Los movimientos sociales y el populismo echan
raíces, porque el estereotipo –característica de la sociedad post en que
vivimos– ha alcanzado la categoría de figura del pensamiento. El estereotipo
populista seduce, porque siempre encuentra un enemigo que combatir y siempre
tiene una respuesta fácil que ofrecer al buen pueblo. Y, también, porque
reafirma el «yo» e incrementa la autoestima de quien cree de haber apostado por
la regeneración social. Pero, el estereotipo populista también deslumbra,
ofusca, embauca y perturba. Propiamente hablando, el populismo es un movimiento
reactivo. Por tres razones: por su naturaleza inquisitorial que otorga
certificados de bondad y maldad a conveniencia; por su carácter prepolítico
semejante al de aquellos revolucionarios del siglo XVIII que tardaron décadas
en descubrir las virtudes de la democracia formal y el parlamentarismo; por la
deriva parapolítica que se vale de la «verdadera democracia» y de «la voluntad
del pueblo» para impulsar una movilización a la carta en prejuicio del sistema
democrático. Con estos mimbres, la política resulta difícil.
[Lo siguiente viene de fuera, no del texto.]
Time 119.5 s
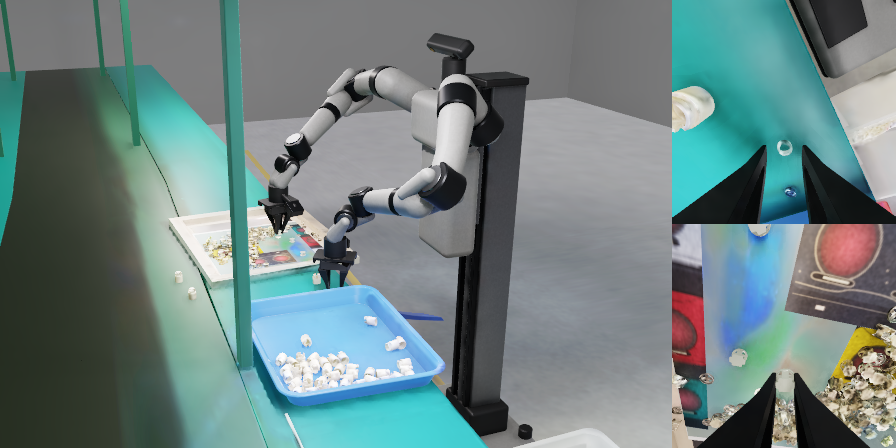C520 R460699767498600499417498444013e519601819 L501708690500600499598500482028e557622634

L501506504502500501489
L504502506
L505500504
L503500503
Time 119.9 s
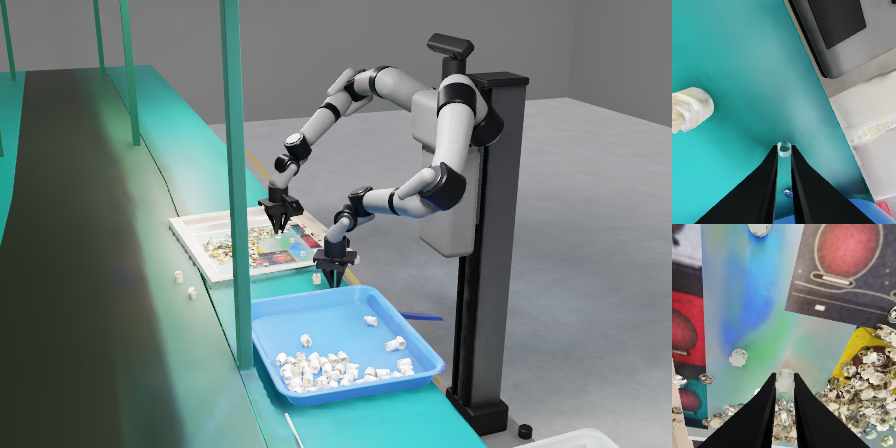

Por ello –para que
el Sistema recupere la credibilidad perdida y las instituciones sigan
articulando el Estado–, los partidos políticos tradicionales –«Sí, podemos»–
han de coger el toro por los cuernos y actuar en consecuencia. Democracia y
ética pública. La democracia o el sistema de control y contrapesos
–cumplimiento de la ley, libertades fundamentales, división de poderes,
transparencia, crítica pública– que fundamenta el Estado de derecho. La ética
pública que se concreta en el derecho positivo y punitivo. Tan sencillo –tan complicado–
como eso. Solo así lograremos desactivar la tentación populista –la pesadilla
populista– a la que hoy nos inducen los movimientos sociales.